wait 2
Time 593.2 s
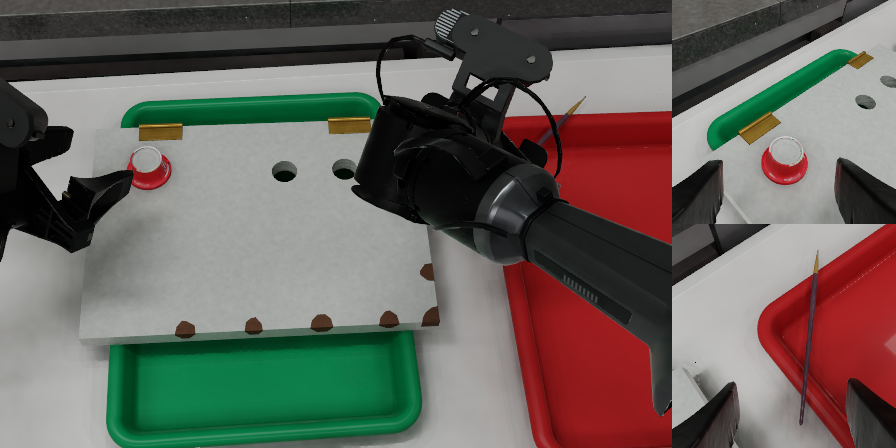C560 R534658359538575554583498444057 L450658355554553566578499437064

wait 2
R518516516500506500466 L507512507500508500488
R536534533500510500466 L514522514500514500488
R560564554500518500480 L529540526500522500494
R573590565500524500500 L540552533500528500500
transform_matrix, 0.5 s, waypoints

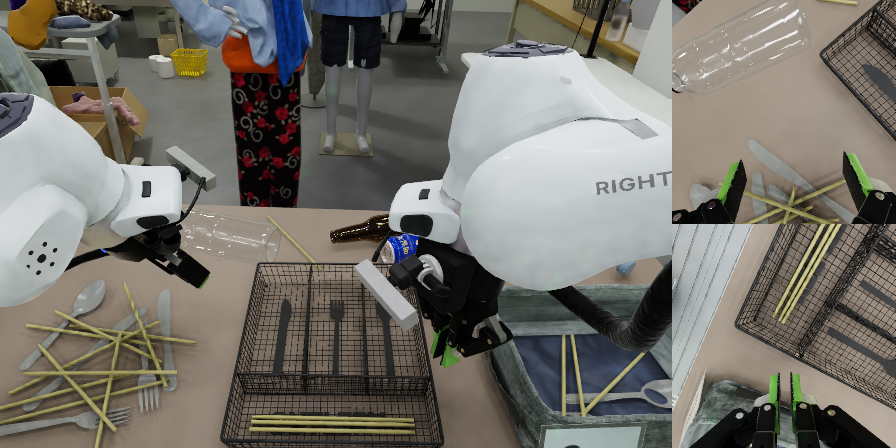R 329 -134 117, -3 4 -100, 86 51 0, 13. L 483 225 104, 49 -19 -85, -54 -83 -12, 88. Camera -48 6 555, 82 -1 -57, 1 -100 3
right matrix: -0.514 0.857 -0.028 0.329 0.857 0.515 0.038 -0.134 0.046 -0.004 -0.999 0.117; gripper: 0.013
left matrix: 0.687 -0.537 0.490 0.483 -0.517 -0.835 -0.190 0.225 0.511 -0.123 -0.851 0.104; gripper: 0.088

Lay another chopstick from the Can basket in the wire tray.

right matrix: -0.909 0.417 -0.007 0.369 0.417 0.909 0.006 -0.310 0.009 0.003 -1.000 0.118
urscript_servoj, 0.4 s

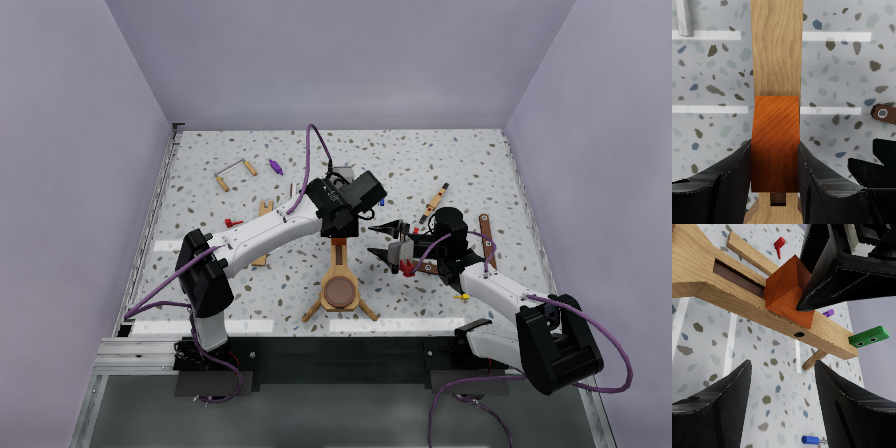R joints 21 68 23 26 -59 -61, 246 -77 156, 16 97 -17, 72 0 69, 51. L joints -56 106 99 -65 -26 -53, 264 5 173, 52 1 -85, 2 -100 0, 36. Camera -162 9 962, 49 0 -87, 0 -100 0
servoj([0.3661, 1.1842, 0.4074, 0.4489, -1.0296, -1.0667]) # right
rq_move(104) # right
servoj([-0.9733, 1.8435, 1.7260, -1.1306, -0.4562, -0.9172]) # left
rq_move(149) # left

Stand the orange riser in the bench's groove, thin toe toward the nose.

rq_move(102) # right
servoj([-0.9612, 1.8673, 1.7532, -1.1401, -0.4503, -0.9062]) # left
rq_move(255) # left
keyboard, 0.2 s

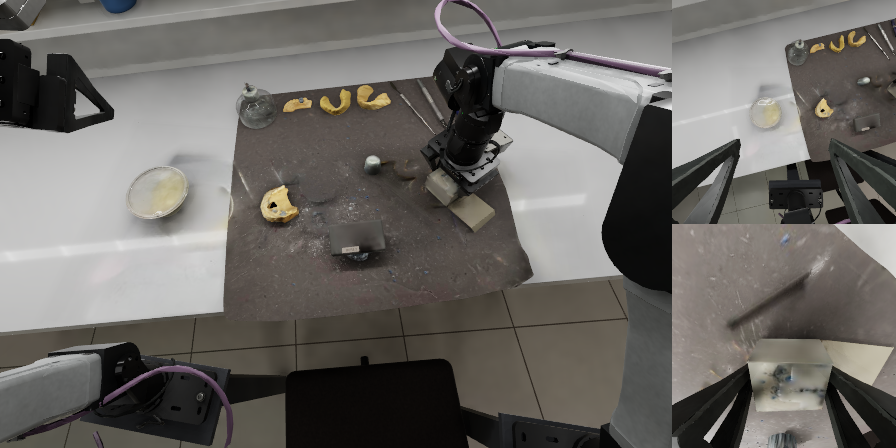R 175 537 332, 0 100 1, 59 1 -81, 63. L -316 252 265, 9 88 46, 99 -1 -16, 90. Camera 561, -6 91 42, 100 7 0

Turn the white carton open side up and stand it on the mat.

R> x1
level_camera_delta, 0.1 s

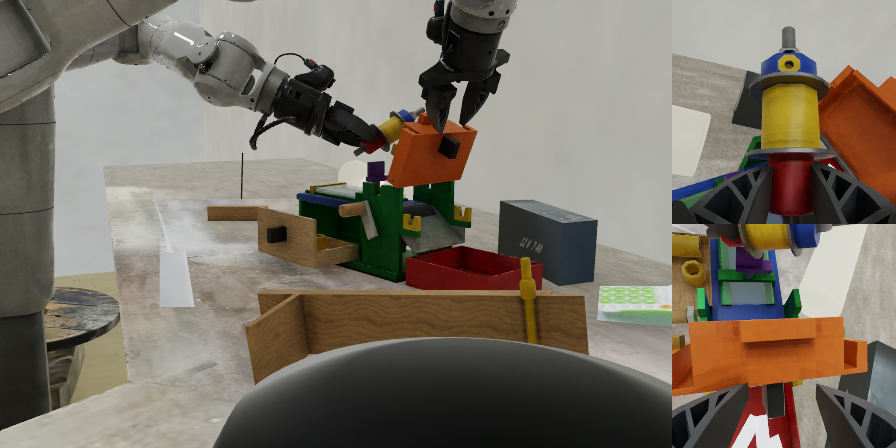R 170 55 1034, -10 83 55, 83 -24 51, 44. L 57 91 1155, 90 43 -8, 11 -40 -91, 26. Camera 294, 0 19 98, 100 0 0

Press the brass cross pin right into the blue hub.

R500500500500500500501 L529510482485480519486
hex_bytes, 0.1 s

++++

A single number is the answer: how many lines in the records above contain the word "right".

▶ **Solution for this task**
6